The sabani was also structurally adapted to endure storms by allowing the vessel to partially submerge, thus riding out rough seas. After the storm, the boat could be righted and bailed out. Its flat bottom was designed for safe navigation in lagoon and reef environments. The paddle, known as eeku, was traditionally made from mokkokku (Michelia compressa), a wood suited to the salinity and buoyancy of seawater, and valued for its strength and durability.
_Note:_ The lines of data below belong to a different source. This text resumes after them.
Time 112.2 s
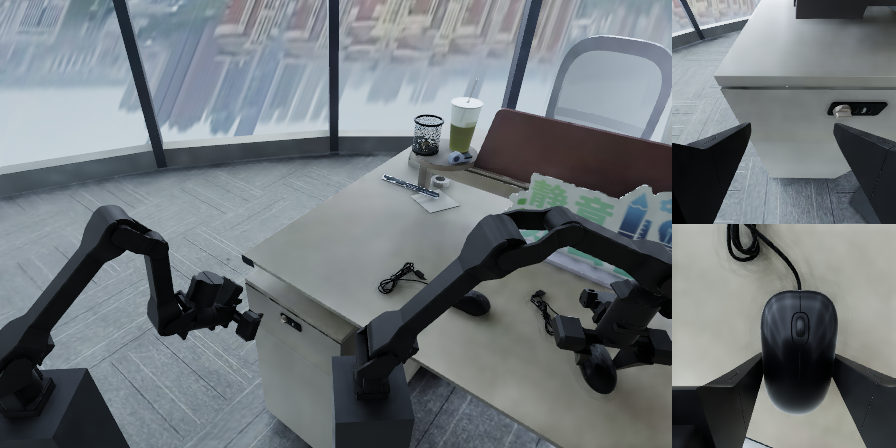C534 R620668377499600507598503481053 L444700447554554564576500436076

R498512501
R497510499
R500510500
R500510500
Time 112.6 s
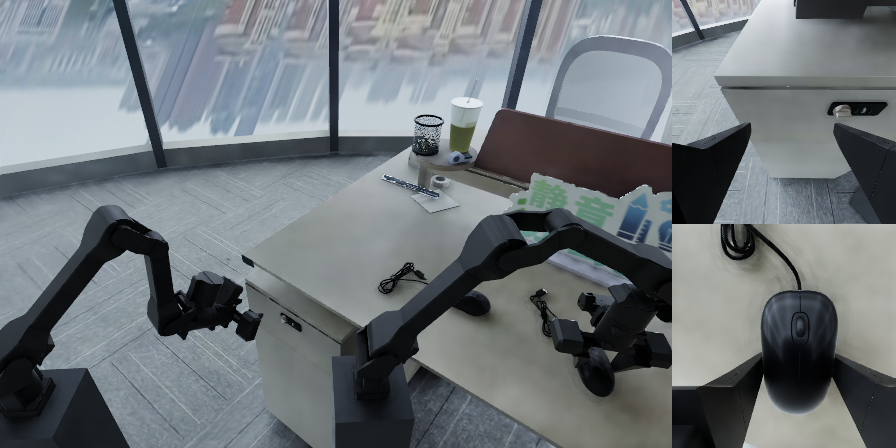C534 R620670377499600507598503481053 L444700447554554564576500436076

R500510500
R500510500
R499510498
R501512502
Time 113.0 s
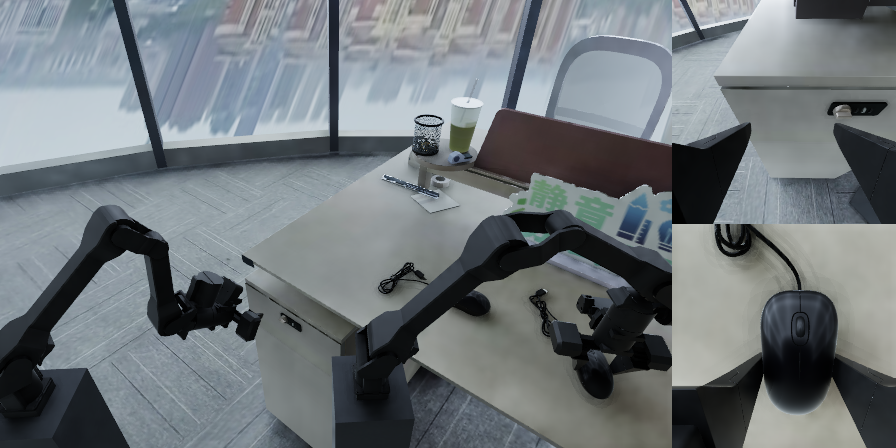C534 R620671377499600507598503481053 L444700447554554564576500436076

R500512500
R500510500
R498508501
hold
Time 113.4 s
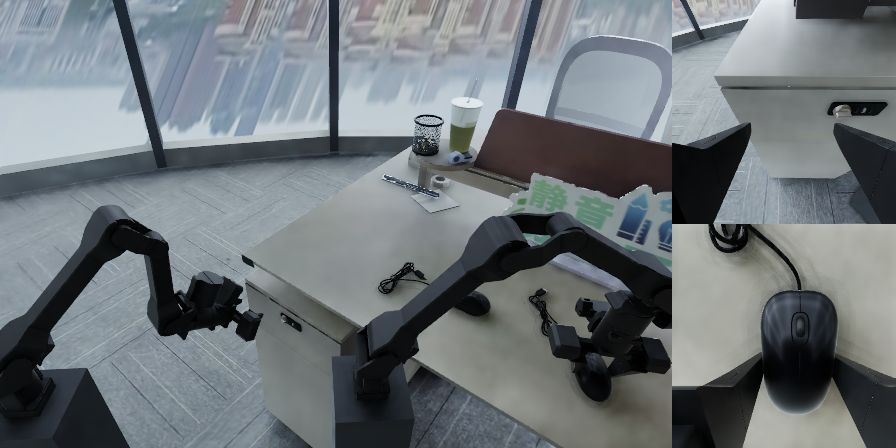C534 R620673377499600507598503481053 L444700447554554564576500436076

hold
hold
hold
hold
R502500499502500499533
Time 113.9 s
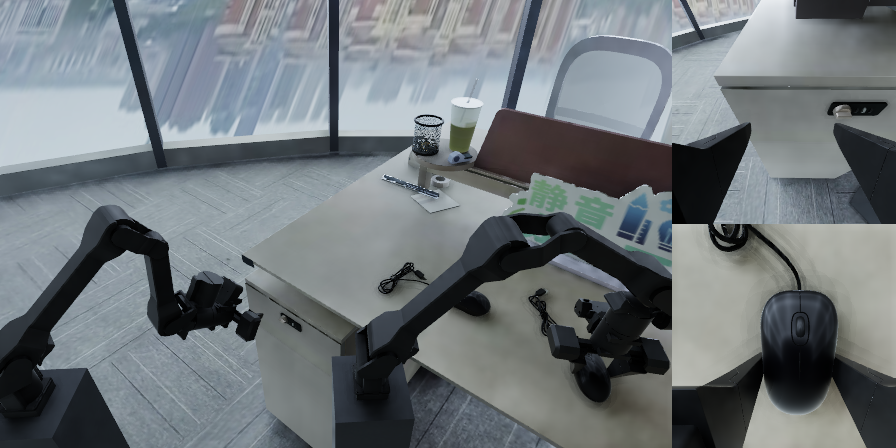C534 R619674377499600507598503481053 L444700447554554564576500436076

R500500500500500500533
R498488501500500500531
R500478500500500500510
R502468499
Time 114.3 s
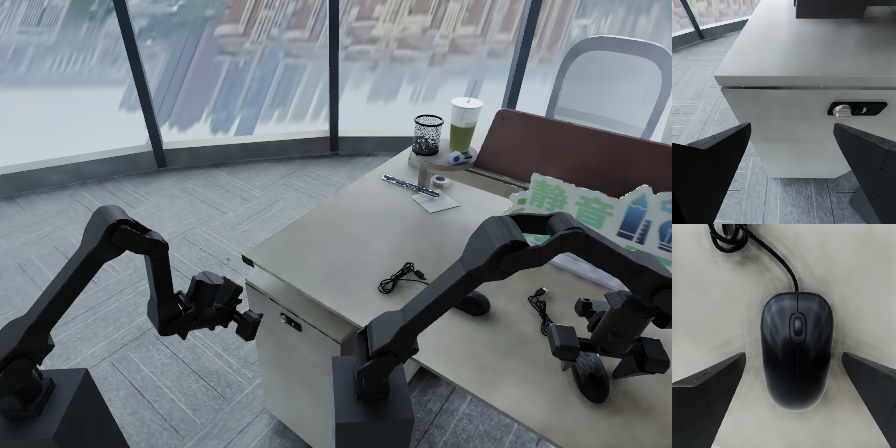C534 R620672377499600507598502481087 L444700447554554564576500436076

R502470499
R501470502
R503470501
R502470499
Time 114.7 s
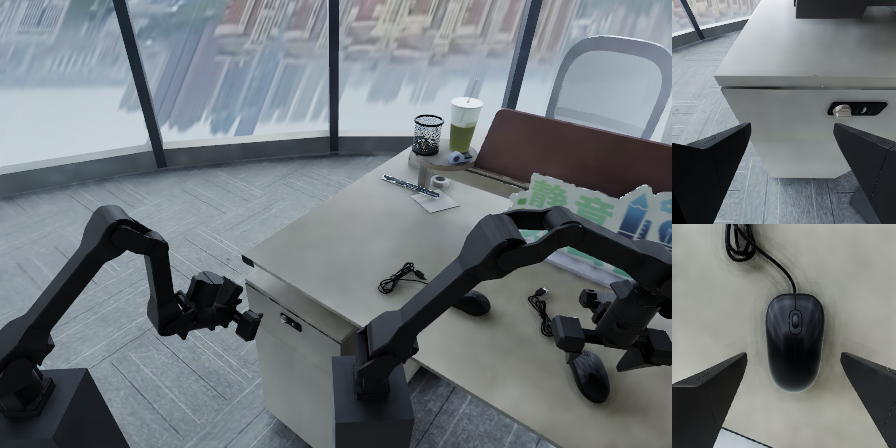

Although there are historical records indicating the existence of double-hulled boats in the Kerama Islands near Okinawa, the sabani is generally a single-hulled vessel and does not feature outriggers. However, it was not uncommon to temporarily lash multiple sabani together for the transport of heavy cargo, according to Akiko Deguchi's Marukibune.

The sabani is equipped with battens known as fūzan for adjusting the shape of the sail, and the position of the mast can also be finely adjusted. In the case of wooden sabani, shark liver oil was sometimes applied to the hull to enhance resistance to rot. Additionally, sails were dyed using pig's blood to reduce permeability and increase their ability to catch the wind.